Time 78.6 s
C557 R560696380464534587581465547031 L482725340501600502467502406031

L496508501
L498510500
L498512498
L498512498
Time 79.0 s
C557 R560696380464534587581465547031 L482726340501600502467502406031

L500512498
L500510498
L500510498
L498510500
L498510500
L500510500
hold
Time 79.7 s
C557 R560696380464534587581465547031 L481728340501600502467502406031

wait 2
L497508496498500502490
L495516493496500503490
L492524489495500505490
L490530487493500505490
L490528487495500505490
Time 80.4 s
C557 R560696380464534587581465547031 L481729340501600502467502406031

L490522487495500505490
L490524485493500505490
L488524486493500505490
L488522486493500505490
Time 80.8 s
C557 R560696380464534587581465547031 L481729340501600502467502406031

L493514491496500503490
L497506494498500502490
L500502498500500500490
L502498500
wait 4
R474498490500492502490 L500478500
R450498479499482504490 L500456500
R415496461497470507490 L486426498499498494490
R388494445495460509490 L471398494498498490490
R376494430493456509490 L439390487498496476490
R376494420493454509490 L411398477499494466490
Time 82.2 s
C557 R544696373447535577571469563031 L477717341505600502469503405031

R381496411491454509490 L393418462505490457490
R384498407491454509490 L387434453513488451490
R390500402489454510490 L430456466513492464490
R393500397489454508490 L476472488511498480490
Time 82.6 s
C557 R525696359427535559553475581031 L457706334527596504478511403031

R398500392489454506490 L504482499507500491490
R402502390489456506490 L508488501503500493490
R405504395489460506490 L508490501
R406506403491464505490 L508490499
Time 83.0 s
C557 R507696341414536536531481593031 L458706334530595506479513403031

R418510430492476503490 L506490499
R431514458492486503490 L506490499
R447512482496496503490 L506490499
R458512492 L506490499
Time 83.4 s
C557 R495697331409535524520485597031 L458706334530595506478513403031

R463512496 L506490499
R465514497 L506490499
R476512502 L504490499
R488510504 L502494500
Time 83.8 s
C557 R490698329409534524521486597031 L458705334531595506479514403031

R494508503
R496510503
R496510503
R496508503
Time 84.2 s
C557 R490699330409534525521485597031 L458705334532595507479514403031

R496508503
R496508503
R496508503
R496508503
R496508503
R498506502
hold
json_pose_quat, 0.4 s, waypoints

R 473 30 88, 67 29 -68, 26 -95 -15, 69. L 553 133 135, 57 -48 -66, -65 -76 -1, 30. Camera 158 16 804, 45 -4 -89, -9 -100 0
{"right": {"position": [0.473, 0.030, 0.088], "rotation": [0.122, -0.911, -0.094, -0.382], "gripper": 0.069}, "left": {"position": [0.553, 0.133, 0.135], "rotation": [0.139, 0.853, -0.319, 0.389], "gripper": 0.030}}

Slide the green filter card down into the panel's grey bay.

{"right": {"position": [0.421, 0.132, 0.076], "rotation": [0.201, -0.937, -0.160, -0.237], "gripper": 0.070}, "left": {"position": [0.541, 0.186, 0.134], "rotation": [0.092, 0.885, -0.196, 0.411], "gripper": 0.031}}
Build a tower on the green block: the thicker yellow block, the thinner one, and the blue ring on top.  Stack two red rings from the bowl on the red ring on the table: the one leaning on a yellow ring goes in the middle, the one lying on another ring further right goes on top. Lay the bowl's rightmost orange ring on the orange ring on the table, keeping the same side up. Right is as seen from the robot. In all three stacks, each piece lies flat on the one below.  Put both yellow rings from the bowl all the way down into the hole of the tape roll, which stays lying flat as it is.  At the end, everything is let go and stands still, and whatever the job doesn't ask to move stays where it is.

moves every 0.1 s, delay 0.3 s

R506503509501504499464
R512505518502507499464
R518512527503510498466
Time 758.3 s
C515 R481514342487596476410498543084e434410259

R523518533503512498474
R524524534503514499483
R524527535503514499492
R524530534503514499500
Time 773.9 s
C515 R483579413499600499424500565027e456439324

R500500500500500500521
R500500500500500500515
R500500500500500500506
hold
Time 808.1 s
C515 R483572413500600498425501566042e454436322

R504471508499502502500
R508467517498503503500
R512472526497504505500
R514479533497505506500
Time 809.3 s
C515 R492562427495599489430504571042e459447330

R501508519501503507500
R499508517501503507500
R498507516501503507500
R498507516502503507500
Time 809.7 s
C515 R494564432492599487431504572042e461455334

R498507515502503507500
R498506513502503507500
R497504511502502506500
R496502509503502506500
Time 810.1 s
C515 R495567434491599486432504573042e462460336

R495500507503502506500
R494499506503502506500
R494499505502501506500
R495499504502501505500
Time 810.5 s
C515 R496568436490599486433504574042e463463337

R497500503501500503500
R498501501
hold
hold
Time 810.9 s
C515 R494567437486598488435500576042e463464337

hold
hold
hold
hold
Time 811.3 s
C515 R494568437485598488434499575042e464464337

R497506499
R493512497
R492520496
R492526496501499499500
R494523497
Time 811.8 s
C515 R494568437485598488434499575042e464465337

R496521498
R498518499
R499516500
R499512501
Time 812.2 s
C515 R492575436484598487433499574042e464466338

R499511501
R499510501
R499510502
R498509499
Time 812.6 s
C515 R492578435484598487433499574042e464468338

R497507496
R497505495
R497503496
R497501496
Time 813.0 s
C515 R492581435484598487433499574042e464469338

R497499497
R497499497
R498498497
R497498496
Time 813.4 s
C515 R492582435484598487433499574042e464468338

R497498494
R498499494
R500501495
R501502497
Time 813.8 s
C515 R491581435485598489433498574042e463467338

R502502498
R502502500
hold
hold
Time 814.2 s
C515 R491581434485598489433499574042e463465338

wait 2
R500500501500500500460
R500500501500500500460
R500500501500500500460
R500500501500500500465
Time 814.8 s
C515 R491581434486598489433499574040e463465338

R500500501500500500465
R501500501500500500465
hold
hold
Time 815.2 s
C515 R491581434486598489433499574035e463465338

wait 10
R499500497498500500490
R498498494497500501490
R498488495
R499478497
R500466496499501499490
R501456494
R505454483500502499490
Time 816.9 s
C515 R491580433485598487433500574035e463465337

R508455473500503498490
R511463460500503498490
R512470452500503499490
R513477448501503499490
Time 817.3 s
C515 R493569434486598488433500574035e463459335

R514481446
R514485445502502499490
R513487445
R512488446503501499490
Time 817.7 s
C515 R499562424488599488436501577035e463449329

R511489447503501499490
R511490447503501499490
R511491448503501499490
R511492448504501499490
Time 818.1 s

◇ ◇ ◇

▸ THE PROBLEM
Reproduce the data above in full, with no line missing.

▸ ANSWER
Time 78.6 s
C557 R560696380464534587581465547031 L482725340501600502467502406031

L496508501
L498510500
L498512498
L498512498
Time 79.0 s
C557 R560696380464534587581465547031 L482726340501600502467502406031

L500512498
L500510498
L500510498
L498510500
L498510500
L500510500
hold
Time 79.7 s
C557 R560696380464534587581465547031 L481728340501600502467502406031

wait 2
L497508496498500502490
L495516493496500503490
L492524489495500505490
L490530487493500505490
L490528487495500505490
Time 80.4 s
C557 R560696380464534587581465547031 L481729340501600502467502406031

L490522487495500505490
L490524485493500505490
L488524486493500505490
L488522486493500505490
Time 80.8 s
C557 R560696380464534587581465547031 L481729340501600502467502406031

L493514491496500503490
L497506494498500502490
L500502498500500500490
L502498500
wait 4
R474498490500492502490 L500478500
R450498479499482504490 L500456500
R415496461497470507490 L486426498499498494490
R388494445495460509490 L471398494498498490490
R376494430493456509490 L439390487498496476490
R376494420493454509490 L411398477499494466490
Time 82.2 s
C557 R544696373447535577571469563031 L477717341505600502469503405031

R381496411491454509490 L393418462505490457490
R384498407491454509490 L387434453513488451490
R390500402489454510490 L430456466513492464490
R393500397489454508490 L476472488511498480490
Time 82.6 s
C557 R525696359427535559553475581031 L457706334527596504478511403031

R398500392489454506490 L504482499507500491490
R402502390489456506490 L508488501503500493490
R405504395489460506490 L508490501
R406506403491464505490 L508490499
Time 83.0 s
C557 R507696341414536536531481593031 L458706334530595506479513403031

R418510430492476503490 L506490499
R431514458492486503490 L506490499
R447512482496496503490 L506490499
R458512492 L506490499
Time 83.4 s
C557 R495697331409535524520485597031 L458706334530595506478513403031

R463512496 L506490499
R465514497 L506490499
R476512502 L504490499
R488510504 L502494500
Time 83.8 s
C557 R490698329409534524521486597031 L458705334531595506479514403031

R494508503
R496510503
R496510503
R496508503
Time 84.2 s
C557 R490699330409534525521485597031 L458705334532595507479514403031

R496508503
R496508503
R496508503
R496508503
R496508503
R498506502
hold
json_pose_quat, 0.4 s, waypoints

R 473 30 88, 67 29 -68, 26 -95 -15, 69. L 553 133 135, 57 -48 -66, -65 -76 -1, 30. Camera 158 16 804, 45 -4 -89, -9 -100 0
{"right": {"position": [0.473, 0.030, 0.088], "rotation": [0.122, -0.911, -0.094, -0.382], "gripper": 0.069}, "left": {"position": [0.553, 0.133, 0.135], "rotation": [0.139, 0.853, -0.319, 0.389], "gripper": 0.030}}

Slide the green filter card down into the panel's grey bay.

{"right": {"position": [0.421, 0.132, 0.076], "rotation": [0.201, -0.937, -0.160, -0.237], "gripper": 0.070}, "left": {"position": [0.541, 0.186, 0.134], "rotation": [0.092, 0.885, -0.196, 0.411], "gripper": 0.031}}
Build a tower on the green block: the thicker yellow block, the thinner one, and the blue ring on top.  Stack two red rings from the bowl on the red ring on the table: the one leaning on a yellow ring goes in the middle, the one lying on another ring further right goes on top. Lay the bowl's rightmost orange ring on the orange ring on the table, keeping the same side up. Right is as seen from the robot. In all three stacks, each piece lies flat on the one below.  Put both yellow rings from the bowl all the way down into the hole of the tape roll, which stays lying flat as it is.  At the end, everything is let go and stands still, and whatever the job doesn't ask to move stays where it is.

moves every 0.1 s, delay 0.3 s

R506503509501504499464
R512505518502507499464
R518512527503510498466
Time 758.3 s
C515 R481514342487596476410498543084e434410259

R523518533503512498474
R524524534503514499483
R524527535503514499492
R524530534503514499500
Time 773.9 s
C515 R483579413499600499424500565027e456439324

R500500500500500500521
R500500500500500500515
R500500500500500500506
hold
Time 808.1 s
C515 R483572413500600498425501566042e454436322

R504471508499502502500
R508467517498503503500
R512472526497504505500
R514479533497505506500
Time 809.3 s
C515 R492562427495599489430504571042e459447330

R501508519501503507500
R499508517501503507500
R498507516501503507500
R498507516502503507500
Time 809.7 s
C515 R494564432492599487431504572042e461455334

R498507515502503507500
R498506513502503507500
R497504511502502506500
R496502509503502506500
Time 810.1 s
C515 R495567434491599486432504573042e462460336

R495500507503502506500
R494499506503502506500
R494499505502501506500
R495499504502501505500
Time 810.5 s
C515 R496568436490599486433504574042e463463337

R497500503501500503500
R498501501
hold
hold
Time 810.9 s
C515 R494567437486598488435500576042e463464337

hold
hold
hold
hold
Time 811.3 s
C515 R494568437485598488434499575042e464464337

R497506499
R493512497
R492520496
R492526496501499499500
R494523497
Time 811.8 s
C515 R494568437485598488434499575042e464465337

R496521498
R498518499
R499516500
R499512501
Time 812.2 s
C515 R492575436484598487433499574042e464466338

R499511501
R499510501
R499510502
R498509499
Time 812.6 s
C515 R492578435484598487433499574042e464468338

R497507496
R497505495
R497503496
R497501496
Time 813.0 s
C515 R492581435484598487433499574042e464469338

R497499497
R497499497
R498498497
R497498496
Time 813.4 s
C515 R492582435484598487433499574042e464468338

R497498494
R498499494
R500501495
R501502497
Time 813.8 s
C515 R491581435485598489433498574042e463467338

R502502498
R502502500
hold
hold
Time 814.2 s
C515 R491581434485598489433499574042e463465338

wait 2
R500500501500500500460
R500500501500500500460
R500500501500500500460
R500500501500500500465
Time 814.8 s
C515 R491581434486598489433499574040e463465338

R500500501500500500465
R501500501500500500465
hold
hold
Time 815.2 s
C515 R491581434486598489433499574035e463465338

wait 10
R499500497498500500490
R498498494497500501490
R498488495
R499478497
R500466496499501499490
R501456494
R505454483500502499490
Time 816.9 s
C515 R491580433485598487433500574035e463465337

R508455473500503498490
R511463460500503498490
R512470452500503499490
R513477448501503499490
Time 817.3 s
C515 R493569434486598488433500574035e463459335

R514481446
R514485445502502499490
R513487445
R512488446503501499490
Time 817.7 s
C515 R499562424488599488436501577035e463449329

R511489447503501499490
R511490447503501499490
R511491448503501499490
R511492448504501499490
Time 818.1 s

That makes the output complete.